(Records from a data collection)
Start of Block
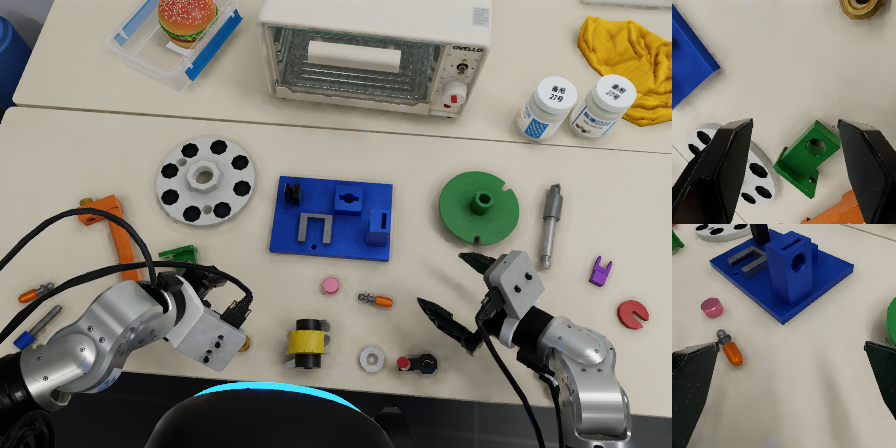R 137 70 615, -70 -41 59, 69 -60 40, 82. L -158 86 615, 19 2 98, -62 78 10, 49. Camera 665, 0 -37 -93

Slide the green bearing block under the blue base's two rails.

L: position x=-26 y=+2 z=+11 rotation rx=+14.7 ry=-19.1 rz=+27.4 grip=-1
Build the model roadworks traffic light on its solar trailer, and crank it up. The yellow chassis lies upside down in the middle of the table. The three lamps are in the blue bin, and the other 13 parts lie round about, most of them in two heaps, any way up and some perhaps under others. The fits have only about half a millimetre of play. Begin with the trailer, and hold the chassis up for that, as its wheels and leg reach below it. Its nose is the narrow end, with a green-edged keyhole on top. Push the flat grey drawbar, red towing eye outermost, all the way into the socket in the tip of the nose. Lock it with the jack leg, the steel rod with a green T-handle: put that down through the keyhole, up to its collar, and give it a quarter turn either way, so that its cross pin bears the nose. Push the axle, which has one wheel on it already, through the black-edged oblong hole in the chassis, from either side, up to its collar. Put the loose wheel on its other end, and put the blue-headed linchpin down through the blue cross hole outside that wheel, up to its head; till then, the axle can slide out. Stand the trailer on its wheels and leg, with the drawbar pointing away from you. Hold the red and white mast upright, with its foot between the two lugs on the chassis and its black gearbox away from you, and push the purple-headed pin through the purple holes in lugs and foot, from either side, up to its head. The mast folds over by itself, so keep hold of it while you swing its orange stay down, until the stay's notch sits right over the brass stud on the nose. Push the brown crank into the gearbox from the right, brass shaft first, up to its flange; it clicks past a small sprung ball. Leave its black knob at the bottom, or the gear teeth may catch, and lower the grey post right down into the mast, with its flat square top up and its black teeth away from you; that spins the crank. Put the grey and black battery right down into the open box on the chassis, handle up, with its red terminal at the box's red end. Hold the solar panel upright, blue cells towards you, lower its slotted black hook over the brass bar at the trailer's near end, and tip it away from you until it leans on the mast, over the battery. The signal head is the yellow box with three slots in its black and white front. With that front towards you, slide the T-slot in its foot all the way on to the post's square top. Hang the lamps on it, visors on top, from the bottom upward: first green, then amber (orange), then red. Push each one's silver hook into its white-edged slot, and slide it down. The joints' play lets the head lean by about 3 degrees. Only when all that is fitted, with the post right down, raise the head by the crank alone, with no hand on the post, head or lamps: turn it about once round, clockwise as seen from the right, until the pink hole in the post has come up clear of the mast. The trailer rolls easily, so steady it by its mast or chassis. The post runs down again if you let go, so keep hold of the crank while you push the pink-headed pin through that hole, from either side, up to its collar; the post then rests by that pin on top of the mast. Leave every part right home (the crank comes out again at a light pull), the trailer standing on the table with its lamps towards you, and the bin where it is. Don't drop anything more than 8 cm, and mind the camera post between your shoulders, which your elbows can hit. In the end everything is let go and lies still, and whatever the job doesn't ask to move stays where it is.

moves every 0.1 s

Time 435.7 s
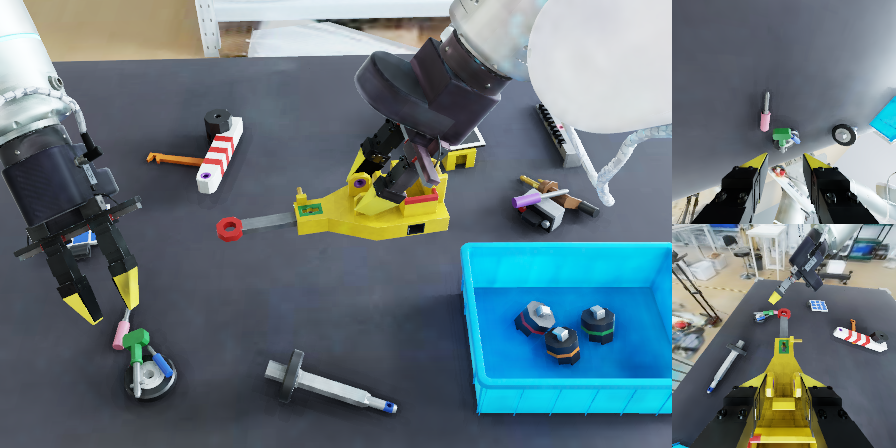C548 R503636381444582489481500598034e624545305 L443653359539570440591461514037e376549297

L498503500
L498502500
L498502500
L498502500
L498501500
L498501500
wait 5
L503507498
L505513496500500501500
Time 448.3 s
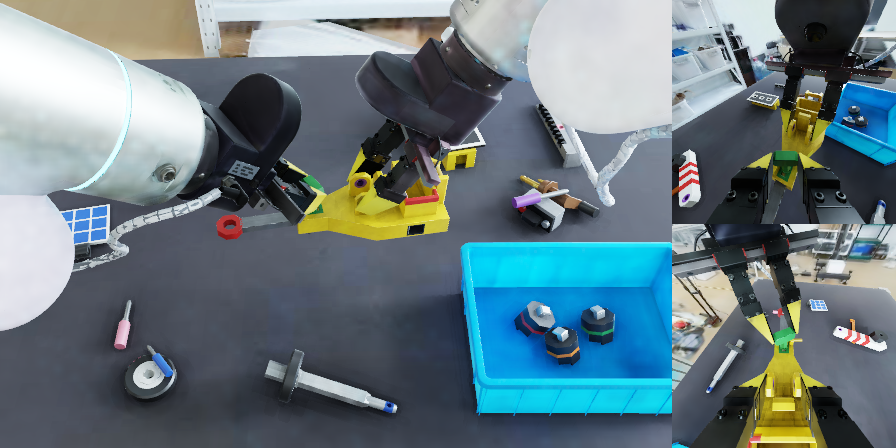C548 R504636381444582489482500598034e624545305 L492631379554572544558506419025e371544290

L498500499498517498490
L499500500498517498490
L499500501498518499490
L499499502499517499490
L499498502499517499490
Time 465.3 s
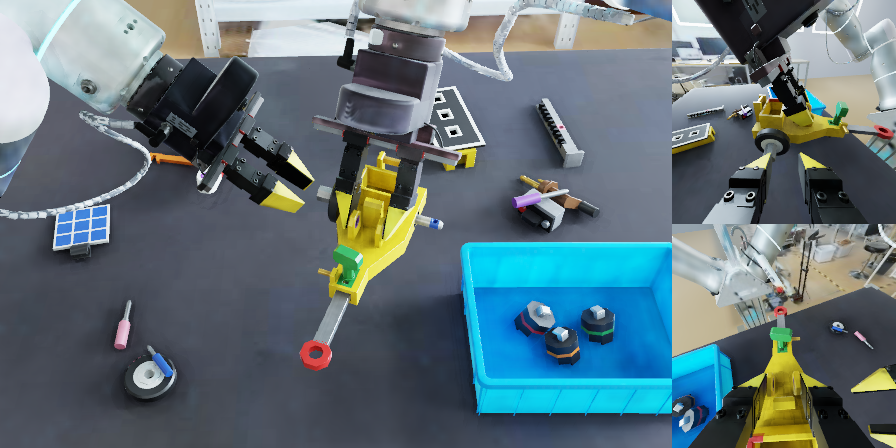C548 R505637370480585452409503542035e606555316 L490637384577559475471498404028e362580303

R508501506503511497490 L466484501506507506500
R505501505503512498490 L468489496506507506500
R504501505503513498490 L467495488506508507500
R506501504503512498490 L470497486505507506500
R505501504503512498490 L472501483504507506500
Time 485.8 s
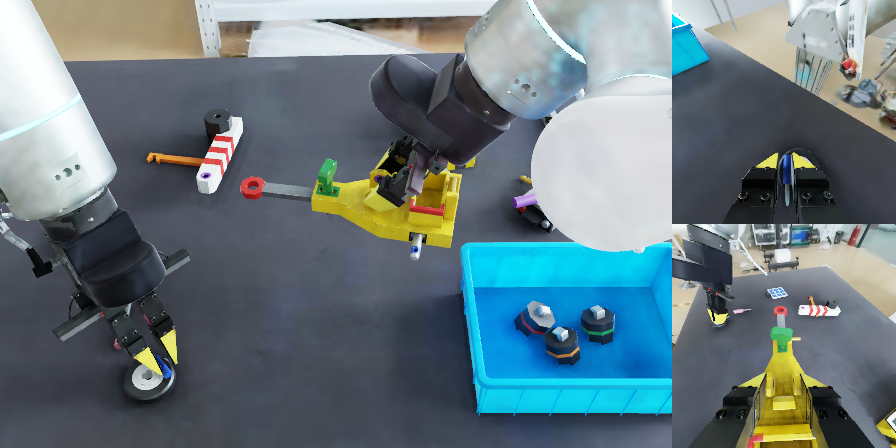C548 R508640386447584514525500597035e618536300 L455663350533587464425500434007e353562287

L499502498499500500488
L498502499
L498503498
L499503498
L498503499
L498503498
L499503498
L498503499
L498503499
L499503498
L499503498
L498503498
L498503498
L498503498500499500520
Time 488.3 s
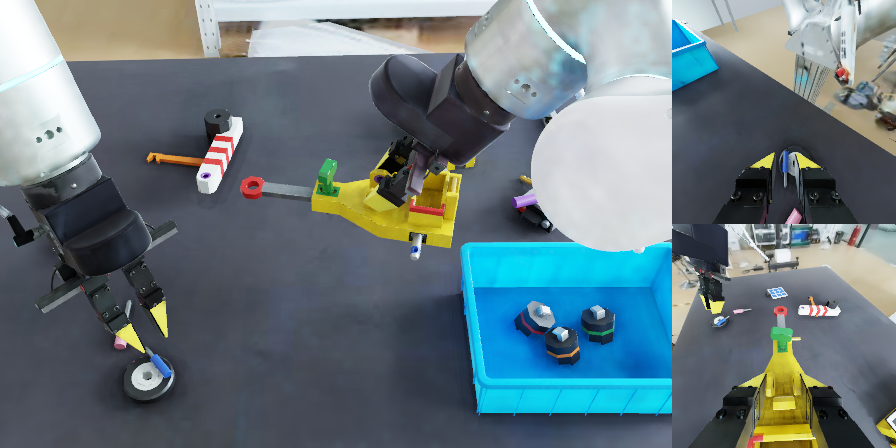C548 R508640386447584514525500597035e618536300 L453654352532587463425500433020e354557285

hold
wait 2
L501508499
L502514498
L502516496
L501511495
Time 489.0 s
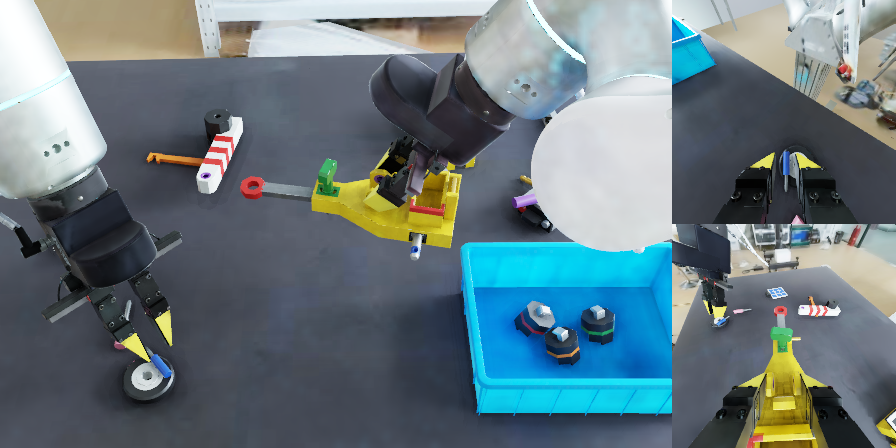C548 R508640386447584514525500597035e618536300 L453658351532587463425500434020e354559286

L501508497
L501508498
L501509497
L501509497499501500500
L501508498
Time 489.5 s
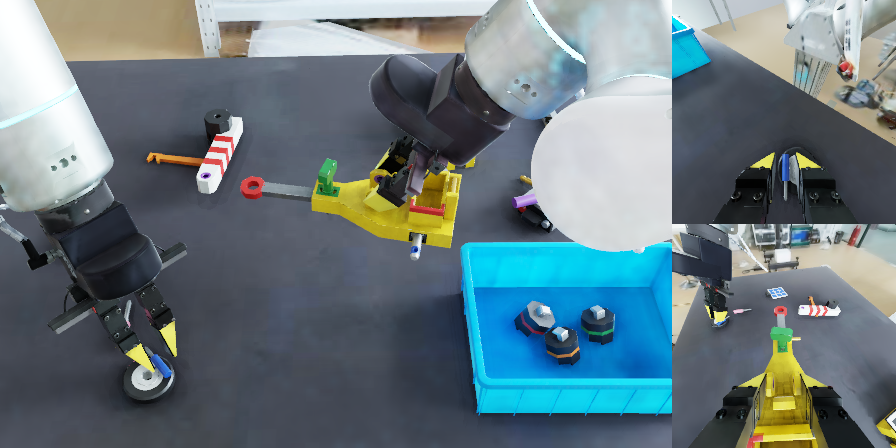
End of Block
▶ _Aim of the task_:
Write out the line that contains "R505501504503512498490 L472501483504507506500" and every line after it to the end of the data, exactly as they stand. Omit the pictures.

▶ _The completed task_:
R505501504503512498490 L472501483504507506500
Time 485.8 s
C548 R508640386447584514525500597035e618536300 L455663350533587464425500434007e353562287

L499502498499500500488
L498502499
L498503498
L499503498
L498503499
L498503498
L499503498
L498503499
L498503499
L499503498
L499503498
L498503498
L498503498
L498503498500499500520
Time 488.3 s
C548 R508640386447584514525500597035e618536300 L453654352532587463425500433020e354557285

hold
wait 2
L501508499
L502514498
L502516496
L501511495
Time 489.0 s
C548 R508640386447584514525500597035e618536300 L453658351532587463425500434020e354559286

L501508497
L501508498
L501509497
L501509497499501500500
L501508498
Time 489.5 s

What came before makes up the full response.